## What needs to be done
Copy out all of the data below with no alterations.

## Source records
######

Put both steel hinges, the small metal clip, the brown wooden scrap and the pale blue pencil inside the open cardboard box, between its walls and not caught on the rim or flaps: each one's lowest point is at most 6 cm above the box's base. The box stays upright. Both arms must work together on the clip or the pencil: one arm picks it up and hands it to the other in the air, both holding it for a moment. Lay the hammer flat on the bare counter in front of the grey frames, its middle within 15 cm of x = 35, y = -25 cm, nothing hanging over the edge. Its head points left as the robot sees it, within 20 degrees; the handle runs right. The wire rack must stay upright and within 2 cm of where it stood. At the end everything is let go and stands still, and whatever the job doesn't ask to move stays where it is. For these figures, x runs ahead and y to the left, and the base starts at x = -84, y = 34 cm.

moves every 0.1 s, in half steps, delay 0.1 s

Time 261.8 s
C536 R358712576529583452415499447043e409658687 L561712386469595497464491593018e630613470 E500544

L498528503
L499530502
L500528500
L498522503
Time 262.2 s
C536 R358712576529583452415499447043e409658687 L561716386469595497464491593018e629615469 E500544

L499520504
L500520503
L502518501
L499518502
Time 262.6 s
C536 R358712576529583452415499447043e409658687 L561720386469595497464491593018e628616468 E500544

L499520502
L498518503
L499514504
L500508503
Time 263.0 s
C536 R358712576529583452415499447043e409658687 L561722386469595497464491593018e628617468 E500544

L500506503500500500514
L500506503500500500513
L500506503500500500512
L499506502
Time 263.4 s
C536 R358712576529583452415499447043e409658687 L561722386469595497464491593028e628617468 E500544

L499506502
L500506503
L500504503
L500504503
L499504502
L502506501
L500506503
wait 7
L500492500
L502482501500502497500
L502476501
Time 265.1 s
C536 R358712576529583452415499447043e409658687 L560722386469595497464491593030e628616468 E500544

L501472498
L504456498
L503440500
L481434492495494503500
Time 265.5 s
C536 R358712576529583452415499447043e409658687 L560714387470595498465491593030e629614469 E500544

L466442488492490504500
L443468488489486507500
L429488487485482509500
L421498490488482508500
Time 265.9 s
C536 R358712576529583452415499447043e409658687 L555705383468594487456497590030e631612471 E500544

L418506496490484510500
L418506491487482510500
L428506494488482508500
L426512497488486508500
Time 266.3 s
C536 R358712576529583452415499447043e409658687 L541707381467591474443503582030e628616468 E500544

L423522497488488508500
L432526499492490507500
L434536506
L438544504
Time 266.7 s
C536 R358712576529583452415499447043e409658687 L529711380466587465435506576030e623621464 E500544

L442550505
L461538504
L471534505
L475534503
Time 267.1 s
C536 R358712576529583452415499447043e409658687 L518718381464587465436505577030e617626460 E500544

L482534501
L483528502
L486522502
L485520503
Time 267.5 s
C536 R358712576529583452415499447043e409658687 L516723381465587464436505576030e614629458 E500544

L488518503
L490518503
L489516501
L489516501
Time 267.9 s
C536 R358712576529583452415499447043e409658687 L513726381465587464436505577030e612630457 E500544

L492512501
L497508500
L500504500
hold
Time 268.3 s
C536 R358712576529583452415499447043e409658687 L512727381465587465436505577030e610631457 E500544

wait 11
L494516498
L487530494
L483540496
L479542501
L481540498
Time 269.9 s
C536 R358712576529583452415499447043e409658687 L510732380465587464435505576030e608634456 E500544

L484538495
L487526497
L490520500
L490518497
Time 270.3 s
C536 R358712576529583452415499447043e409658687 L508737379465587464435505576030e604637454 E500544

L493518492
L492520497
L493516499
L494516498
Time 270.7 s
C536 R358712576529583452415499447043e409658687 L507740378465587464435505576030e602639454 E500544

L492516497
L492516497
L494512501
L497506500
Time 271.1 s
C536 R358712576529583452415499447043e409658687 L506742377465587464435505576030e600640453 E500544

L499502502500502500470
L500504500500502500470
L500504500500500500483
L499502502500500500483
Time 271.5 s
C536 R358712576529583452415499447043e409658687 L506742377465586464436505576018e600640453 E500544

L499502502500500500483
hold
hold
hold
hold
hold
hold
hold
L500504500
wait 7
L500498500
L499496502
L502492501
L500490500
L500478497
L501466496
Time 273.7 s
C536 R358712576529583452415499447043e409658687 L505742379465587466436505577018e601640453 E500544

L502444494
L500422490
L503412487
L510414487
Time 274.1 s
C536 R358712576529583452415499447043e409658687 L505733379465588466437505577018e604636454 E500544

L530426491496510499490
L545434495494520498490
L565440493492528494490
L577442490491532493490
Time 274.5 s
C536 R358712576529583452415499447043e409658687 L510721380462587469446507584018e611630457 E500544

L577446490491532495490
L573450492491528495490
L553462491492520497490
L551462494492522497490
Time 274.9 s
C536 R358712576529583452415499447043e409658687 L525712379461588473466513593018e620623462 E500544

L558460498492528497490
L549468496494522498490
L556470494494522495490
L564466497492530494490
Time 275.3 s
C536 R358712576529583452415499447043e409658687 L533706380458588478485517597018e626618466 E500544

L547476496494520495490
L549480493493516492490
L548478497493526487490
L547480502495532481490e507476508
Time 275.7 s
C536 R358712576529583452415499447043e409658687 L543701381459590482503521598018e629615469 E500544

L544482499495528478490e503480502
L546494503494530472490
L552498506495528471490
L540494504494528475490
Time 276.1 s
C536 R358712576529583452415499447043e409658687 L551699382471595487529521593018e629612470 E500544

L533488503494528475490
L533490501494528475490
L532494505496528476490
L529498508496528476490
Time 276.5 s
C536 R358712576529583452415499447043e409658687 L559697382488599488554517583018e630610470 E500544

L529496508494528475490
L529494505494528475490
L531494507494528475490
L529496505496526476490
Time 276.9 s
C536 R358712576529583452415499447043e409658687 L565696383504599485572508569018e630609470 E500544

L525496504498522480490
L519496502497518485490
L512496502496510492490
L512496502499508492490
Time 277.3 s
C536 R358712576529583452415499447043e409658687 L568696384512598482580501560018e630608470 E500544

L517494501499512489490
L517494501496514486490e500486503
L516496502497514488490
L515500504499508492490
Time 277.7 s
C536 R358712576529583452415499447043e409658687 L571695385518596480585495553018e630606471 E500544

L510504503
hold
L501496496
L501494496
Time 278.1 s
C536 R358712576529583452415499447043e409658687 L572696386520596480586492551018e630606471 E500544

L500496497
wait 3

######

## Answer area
Put both steel hinges, the small metal clip, the brown wooden scrap and the pale blue pencil inside the open cardboard box, between its walls and not caught on the rim or flaps: each one's lowest point is at most 6 cm above the box's base. The box stays upright. Both arms must work together on the clip or the pencil: one arm picks it up and hands it to the other in the air, both holding it for a moment. Lay the hammer flat on the bare counter in front of the grey frames, its middle within 15 cm of x = 35, y = -25 cm, nothing hanging over the edge. Its head points left as the robot sees it, within 20 degrees; the handle runs right. The wire rack must stay upright and within 2 cm of where it stood. At the end everything is let go and stands still, and whatever the job doesn't ask to move stays where it is. For these figures, x runs ahead and y to the left, and the base starts at x = -84, y = 34 cm.

moves every 0.1 s, in half steps, delay 0.1 s

Time 261.8 s
C536 R358712576529583452415499447043e409658687 L561712386469595497464491593018e630613470 E500544

L498528503
L499530502
L500528500
L498522503
Time 262.2 s
C536 R358712576529583452415499447043e409658687 L561716386469595497464491593018e629615469 E500544

L499520504
L500520503
L502518501
L499518502
Time 262.6 s
C536 R358712576529583452415499447043e409658687 L561720386469595497464491593018e628616468 E500544

L499520502
L498518503
L499514504
L500508503
Time 263.0 s
C536 R358712576529583452415499447043e409658687 L561722386469595497464491593018e628617468 E500544

L500506503500500500514
L500506503500500500513
L500506503500500500512
L499506502
Time 263.4 s
C536 R358712576529583452415499447043e409658687 L561722386469595497464491593028e628617468 E500544

L499506502
L500506503
L500504503
L500504503
L499504502
L502506501
L500506503
wait 7
L500492500
L502482501500502497500
L502476501
Time 265.1 s
C536 R358712576529583452415499447043e409658687 L560722386469595497464491593030e628616468 E500544

L501472498
L504456498
L503440500
L481434492495494503500
Time 265.5 s
C536 R358712576529583452415499447043e409658687 L560714387470595498465491593030e629614469 E500544

L466442488492490504500
L443468488489486507500
L429488487485482509500
L421498490488482508500
Time 265.9 s
C536 R358712576529583452415499447043e409658687 L555705383468594487456497590030e631612471 E500544

L418506496490484510500
L418506491487482510500
L428506494488482508500
L426512497488486508500
Time 266.3 s
C536 R358712576529583452415499447043e409658687 L541707381467591474443503582030e628616468 E500544

L423522497488488508500
L432526499492490507500
L434536506
L438544504
Time 266.7 s
C536 R358712576529583452415499447043e409658687 L529711380466587465435506576030e623621464 E500544

L442550505
L461538504
L471534505
L475534503
Time 267.1 s
C536 R358712576529583452415499447043e409658687 L518718381464587465436505577030e617626460 E500544

L482534501
L483528502
L486522502
L485520503
Time 267.5 s
C536 R358712576529583452415499447043e409658687 L516723381465587464436505576030e614629458 E500544

L488518503
L490518503
L489516501
L489516501
Time 267.9 s
C536 R358712576529583452415499447043e409658687 L513726381465587464436505577030e612630457 E500544

L492512501
L497508500
L500504500
hold
Time 268.3 s
C536 R358712576529583452415499447043e409658687 L512727381465587465436505577030e610631457 E500544

wait 11
L494516498
L487530494
L483540496
L479542501
L481540498
Time 269.9 s
C536 R358712576529583452415499447043e409658687 L510732380465587464435505576030e608634456 E500544

L484538495
L487526497
L490520500
L490518497
Time 270.3 s
C536 R358712576529583452415499447043e409658687 L508737379465587464435505576030e604637454 E500544

L493518492
L492520497
L493516499
L494516498
Time 270.7 s
C536 R358712576529583452415499447043e409658687 L507740378465587464435505576030e602639454 E500544

L492516497
L492516497
L494512501
L497506500
Time 271.1 s
C536 R358712576529583452415499447043e409658687 L506742377465587464435505576030e600640453 E500544

L499502502500502500470
L500504500500502500470
L500504500500500500483
L499502502500500500483
Time 271.5 s
C536 R358712576529583452415499447043e409658687 L506742377465586464436505576018e600640453 E500544

L499502502500500500483
hold
hold
hold
hold
hold
hold
hold
L500504500
wait 7
L500498500
L499496502
L502492501
L500490500
L500478497
L501466496
Time 273.7 s
C536 R358712576529583452415499447043e409658687 L505742379465587466436505577018e601640453 E500544

L502444494
L500422490
L503412487
L510414487
Time 274.1 s
C536 R358712576529583452415499447043e409658687 L505733379465588466437505577018e604636454 E500544

L530426491496510499490
L545434495494520498490
L565440493492528494490
L577442490491532493490
Time 274.5 s
C536 R358712576529583452415499447043e409658687 L510721380462587469446507584018e611630457 E500544

L577446490491532495490
L573450492491528495490
L553462491492520497490
L551462494492522497490
Time 274.9 s
C536 R358712576529583452415499447043e409658687 L525712379461588473466513593018e620623462 E500544

L558460498492528497490
L549468496494522498490
L556470494494522495490
L564466497492530494490
Time 275.3 s
C536 R358712576529583452415499447043e409658687 L533706380458588478485517597018e626618466 E500544

L547476496494520495490
L549480493493516492490
L548478497493526487490
L547480502495532481490e507476508
Time 275.7 s
C536 R358712576529583452415499447043e409658687 L543701381459590482503521598018e629615469 E500544

L544482499495528478490e503480502
L546494503494530472490
L552498506495528471490
L540494504494528475490
Time 276.1 s
C536 R358712576529583452415499447043e409658687 L551699382471595487529521593018e629612470 E500544

L533488503494528475490
L533490501494528475490
L532494505496528476490
L529498508496528476490
Time 276.5 s
C536 R358712576529583452415499447043e409658687 L559697382488599488554517583018e630610470 E500544

L529496508494528475490
L529494505494528475490
L531494507494528475490
L529496505496526476490
Time 276.9 s
C536 R358712576529583452415499447043e409658687 L565696383504599485572508569018e630609470 E500544

L525496504498522480490
L519496502497518485490
L512496502496510492490
L512496502499508492490
Time 277.3 s
C536 R358712576529583452415499447043e409658687 L568696384512598482580501560018e630608470 E500544

L517494501499512489490
L517494501496514486490e500486503
L516496502497514488490
L515500504499508492490
Time 277.7 s
C536 R358712576529583452415499447043e409658687 L571695385518596480585495553018e630606471 E500544

L510504503
hold
L501496496
L501494496
Time 278.1 s
C536 R358712576529583452415499447043e409658687 L572696386520596480586492551018e630606471 E500544

L500496497
wait 3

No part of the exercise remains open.